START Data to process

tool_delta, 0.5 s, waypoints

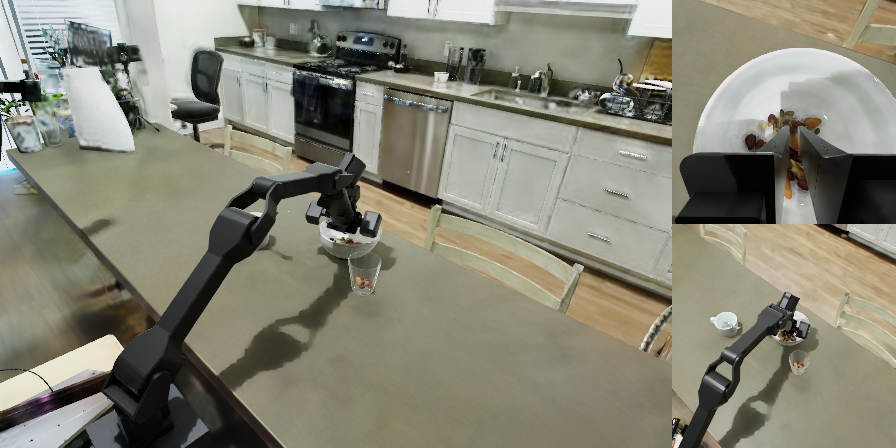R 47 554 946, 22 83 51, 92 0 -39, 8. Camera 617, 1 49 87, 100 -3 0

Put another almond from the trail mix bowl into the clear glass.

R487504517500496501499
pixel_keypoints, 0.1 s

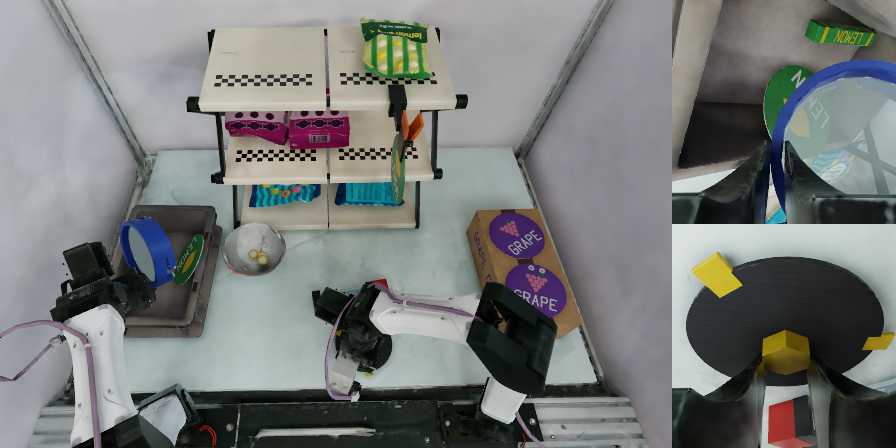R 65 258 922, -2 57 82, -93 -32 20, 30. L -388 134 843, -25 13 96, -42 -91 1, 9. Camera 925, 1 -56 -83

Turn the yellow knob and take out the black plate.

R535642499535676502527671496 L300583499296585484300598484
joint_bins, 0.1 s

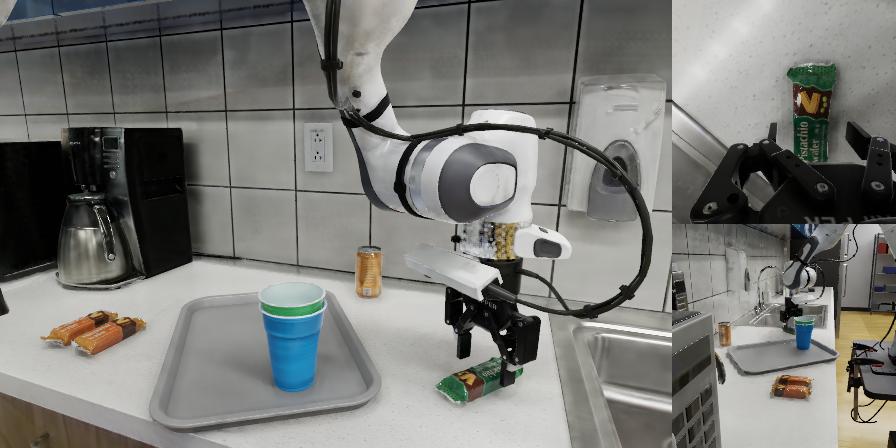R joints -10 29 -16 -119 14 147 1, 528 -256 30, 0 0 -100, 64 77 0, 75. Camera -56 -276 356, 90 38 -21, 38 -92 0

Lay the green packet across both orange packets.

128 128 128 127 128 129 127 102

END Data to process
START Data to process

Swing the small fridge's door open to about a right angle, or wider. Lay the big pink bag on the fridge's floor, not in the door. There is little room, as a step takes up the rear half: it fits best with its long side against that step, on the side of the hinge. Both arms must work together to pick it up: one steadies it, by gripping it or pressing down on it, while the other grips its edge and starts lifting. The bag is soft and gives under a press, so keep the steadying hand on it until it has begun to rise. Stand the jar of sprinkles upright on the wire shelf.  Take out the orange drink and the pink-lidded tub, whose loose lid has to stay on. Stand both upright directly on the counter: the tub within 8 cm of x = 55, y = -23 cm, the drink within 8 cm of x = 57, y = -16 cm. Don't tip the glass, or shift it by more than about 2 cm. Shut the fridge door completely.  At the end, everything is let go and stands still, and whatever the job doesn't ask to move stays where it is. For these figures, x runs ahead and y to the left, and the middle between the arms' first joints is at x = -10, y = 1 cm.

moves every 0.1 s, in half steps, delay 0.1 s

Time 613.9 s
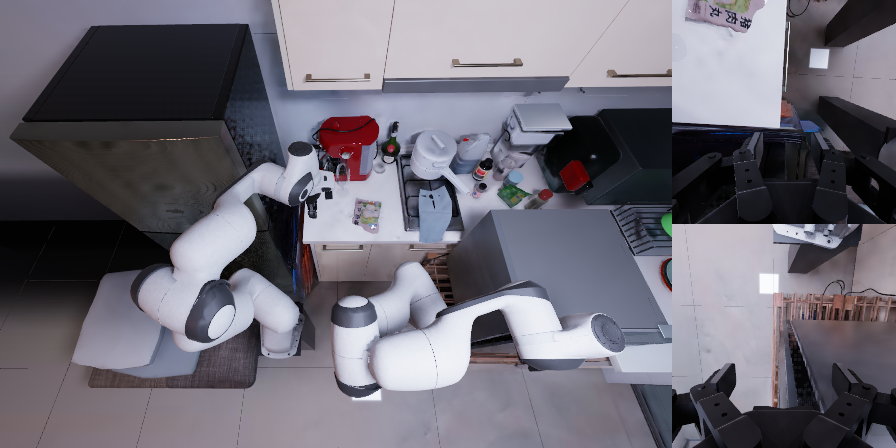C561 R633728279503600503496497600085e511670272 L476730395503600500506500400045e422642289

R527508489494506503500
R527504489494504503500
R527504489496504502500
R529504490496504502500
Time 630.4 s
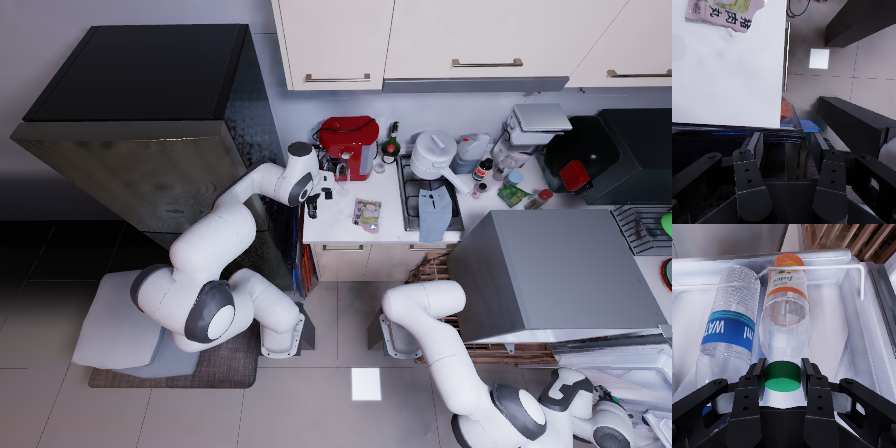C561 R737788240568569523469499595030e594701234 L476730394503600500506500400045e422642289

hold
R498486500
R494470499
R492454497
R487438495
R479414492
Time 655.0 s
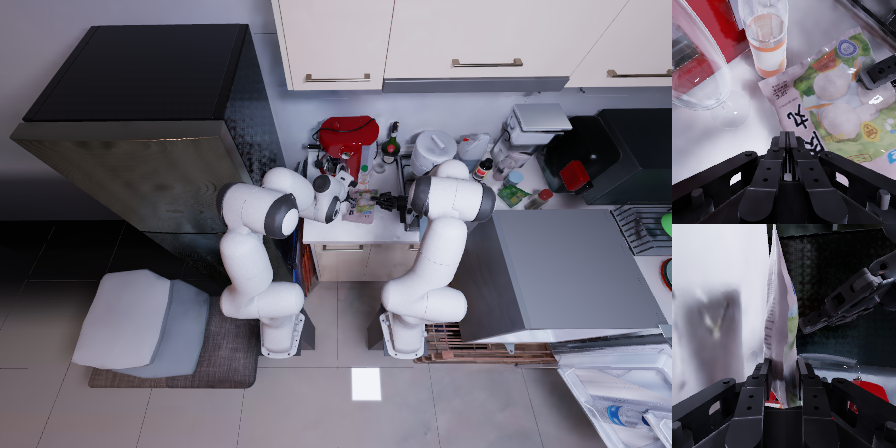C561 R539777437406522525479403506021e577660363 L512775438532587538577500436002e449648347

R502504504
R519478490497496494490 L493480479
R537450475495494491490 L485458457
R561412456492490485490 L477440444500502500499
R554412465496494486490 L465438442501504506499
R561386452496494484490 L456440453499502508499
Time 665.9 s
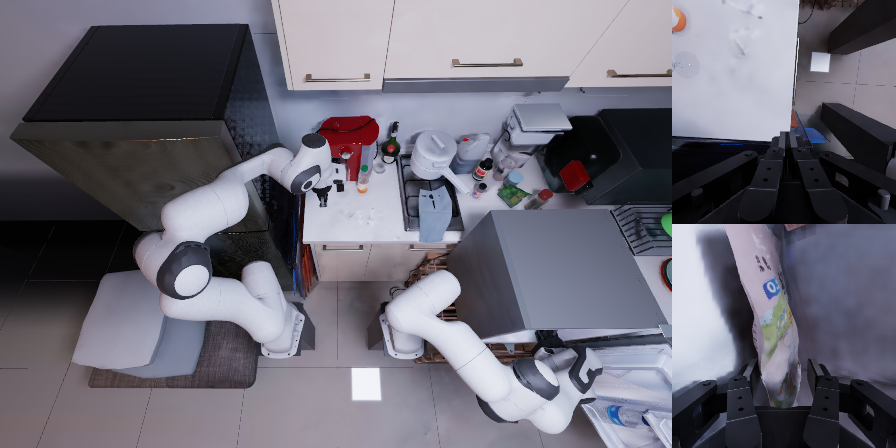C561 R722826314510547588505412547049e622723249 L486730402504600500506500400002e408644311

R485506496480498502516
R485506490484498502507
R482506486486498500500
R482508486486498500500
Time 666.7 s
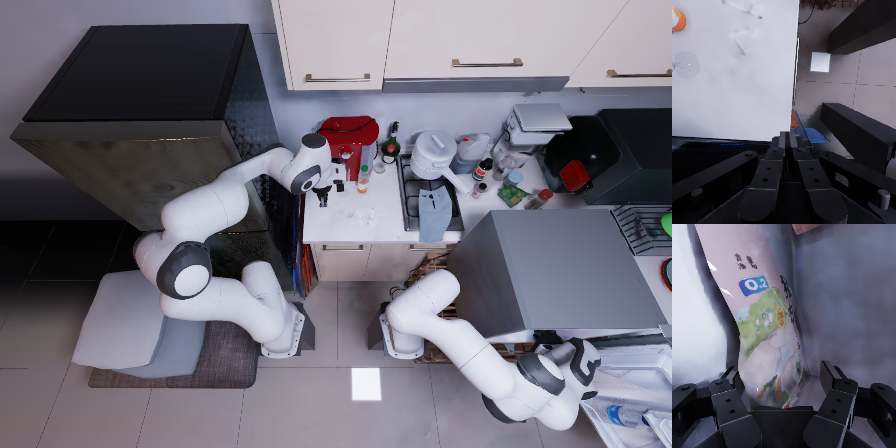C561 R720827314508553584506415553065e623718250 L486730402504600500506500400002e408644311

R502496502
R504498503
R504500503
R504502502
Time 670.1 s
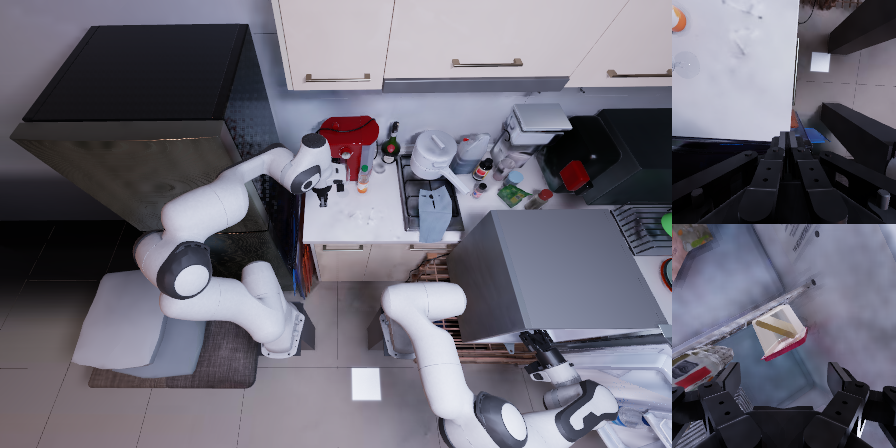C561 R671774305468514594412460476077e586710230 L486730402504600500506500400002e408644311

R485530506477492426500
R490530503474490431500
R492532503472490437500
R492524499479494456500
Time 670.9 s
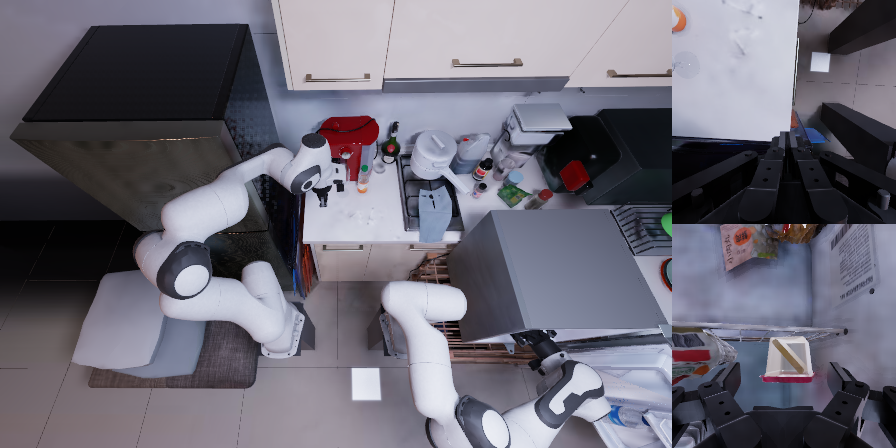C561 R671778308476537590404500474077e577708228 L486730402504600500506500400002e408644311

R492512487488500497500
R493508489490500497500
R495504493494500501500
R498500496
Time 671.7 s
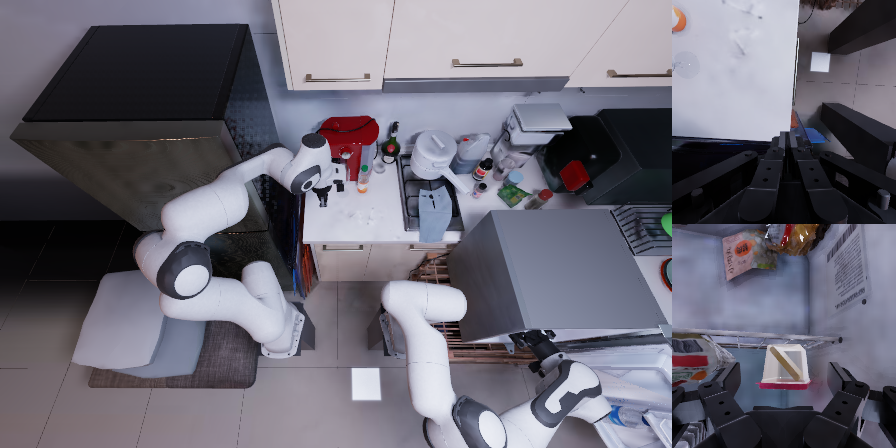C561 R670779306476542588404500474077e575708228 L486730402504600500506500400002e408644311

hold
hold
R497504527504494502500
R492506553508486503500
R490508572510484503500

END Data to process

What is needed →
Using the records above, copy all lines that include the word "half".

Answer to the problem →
Swing the small fridge's door open to about a right angle, or wider. Lay the big pink bag on the fridge's floor, not in the door. There is little room, as a step takes up the rear half: it fits best with its long side against that step, on the side of the hinge. Both arms must work together to pick it up: one steadies it, by gripping it or pressing down on it, while the other grips its edge and starts lifting. The bag is soft and gives under a press, so keep the steadying hand on it until it has begun to rise. Stand the jar of sprinkles upright on the wire shelf.  Take out the orange drink and the pink-lidded tub, whose loose lid has to stay on. Stand both upright directly on the counter: the tub within 8 cm of x = 55, y = -23 cm, the drink within 8 cm of x = 57, y = -16 cm. Don't tip the glass, or shift it by more than about 2 cm. Shut the fridge door completely.  At the end, everything is let go and stands still, and whatever the job doesn't ask to move stays where it is. For these figures, x runs ahead and y to the left, and the middle between the arms' first joints is at x = -10, y = 1 cm.
moves every 0.1 s, in half steps, delay 0.1 s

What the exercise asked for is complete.